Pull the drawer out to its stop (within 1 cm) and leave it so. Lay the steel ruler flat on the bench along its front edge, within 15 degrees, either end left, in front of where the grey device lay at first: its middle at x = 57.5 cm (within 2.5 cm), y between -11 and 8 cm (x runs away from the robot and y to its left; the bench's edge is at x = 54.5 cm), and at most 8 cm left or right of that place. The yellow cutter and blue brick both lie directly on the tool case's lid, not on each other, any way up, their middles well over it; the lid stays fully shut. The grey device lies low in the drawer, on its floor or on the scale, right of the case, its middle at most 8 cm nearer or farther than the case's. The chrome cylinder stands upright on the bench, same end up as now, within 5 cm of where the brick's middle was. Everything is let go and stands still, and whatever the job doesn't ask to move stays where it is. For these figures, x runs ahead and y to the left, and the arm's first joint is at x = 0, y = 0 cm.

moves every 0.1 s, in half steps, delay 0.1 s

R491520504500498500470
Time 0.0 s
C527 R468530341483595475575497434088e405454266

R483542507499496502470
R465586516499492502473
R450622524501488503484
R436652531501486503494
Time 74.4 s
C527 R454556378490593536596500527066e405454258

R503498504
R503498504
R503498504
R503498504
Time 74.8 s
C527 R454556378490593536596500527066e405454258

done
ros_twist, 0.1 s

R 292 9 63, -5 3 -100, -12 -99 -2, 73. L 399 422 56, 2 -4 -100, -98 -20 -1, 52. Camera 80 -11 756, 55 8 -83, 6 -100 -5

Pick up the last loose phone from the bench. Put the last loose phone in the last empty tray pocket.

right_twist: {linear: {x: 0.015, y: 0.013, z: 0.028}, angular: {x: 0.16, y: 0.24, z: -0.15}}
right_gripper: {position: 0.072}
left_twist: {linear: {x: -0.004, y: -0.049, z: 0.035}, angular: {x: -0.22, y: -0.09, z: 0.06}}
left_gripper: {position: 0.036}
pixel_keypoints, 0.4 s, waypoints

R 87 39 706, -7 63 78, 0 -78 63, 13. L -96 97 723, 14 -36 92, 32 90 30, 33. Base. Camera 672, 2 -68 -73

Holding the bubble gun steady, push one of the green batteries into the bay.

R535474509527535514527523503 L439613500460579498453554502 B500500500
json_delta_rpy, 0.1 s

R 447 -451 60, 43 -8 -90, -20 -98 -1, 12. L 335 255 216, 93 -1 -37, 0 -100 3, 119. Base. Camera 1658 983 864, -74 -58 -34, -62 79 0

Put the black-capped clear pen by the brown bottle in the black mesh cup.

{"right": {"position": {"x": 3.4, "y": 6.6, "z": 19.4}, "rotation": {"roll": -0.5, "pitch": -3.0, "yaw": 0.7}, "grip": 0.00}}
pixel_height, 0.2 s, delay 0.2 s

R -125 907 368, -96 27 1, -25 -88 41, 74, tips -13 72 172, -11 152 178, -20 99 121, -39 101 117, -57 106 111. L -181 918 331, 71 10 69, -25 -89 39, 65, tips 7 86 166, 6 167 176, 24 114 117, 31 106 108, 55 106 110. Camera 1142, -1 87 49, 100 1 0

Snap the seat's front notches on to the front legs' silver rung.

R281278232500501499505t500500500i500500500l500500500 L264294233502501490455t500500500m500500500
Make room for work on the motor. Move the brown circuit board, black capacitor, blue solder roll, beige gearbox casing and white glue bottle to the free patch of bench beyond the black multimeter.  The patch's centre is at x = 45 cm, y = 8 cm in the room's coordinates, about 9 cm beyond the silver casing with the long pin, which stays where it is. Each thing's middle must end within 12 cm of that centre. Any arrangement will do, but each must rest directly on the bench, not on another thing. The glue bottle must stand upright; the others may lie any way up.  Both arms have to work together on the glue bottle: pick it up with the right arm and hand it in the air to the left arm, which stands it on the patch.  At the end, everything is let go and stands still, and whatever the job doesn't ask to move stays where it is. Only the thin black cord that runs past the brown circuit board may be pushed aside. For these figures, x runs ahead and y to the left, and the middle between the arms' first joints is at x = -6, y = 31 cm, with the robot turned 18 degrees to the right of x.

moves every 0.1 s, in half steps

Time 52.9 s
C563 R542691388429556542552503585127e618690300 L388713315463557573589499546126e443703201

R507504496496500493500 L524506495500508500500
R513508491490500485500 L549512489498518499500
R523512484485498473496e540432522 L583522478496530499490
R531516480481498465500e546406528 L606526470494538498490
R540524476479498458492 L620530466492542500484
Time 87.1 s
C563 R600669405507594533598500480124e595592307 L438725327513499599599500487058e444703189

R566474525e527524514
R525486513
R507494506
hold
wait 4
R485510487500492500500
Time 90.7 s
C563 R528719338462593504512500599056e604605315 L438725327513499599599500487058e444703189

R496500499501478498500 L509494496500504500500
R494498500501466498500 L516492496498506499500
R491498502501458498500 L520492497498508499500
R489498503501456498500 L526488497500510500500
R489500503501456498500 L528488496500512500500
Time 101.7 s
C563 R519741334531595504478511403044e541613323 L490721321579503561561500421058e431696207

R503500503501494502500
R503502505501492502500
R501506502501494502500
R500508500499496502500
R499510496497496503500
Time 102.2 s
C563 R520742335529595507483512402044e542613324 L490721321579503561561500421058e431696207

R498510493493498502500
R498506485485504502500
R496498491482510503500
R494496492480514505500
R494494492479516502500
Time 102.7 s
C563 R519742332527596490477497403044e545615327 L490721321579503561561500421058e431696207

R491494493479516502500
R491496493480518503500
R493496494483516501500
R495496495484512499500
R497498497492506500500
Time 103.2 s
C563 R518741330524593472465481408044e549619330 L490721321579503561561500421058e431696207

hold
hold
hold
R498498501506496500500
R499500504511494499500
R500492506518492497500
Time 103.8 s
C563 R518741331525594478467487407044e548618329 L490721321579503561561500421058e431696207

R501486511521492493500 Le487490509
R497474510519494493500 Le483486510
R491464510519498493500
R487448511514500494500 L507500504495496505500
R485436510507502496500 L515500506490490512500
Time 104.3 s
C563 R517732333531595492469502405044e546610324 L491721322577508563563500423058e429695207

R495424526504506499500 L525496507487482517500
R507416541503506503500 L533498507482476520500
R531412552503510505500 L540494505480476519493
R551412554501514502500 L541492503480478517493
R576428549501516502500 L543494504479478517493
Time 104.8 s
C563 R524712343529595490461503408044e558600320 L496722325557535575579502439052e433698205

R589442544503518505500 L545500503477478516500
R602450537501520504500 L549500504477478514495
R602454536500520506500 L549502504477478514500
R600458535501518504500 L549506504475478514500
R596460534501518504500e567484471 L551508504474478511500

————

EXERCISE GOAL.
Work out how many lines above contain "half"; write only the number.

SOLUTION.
2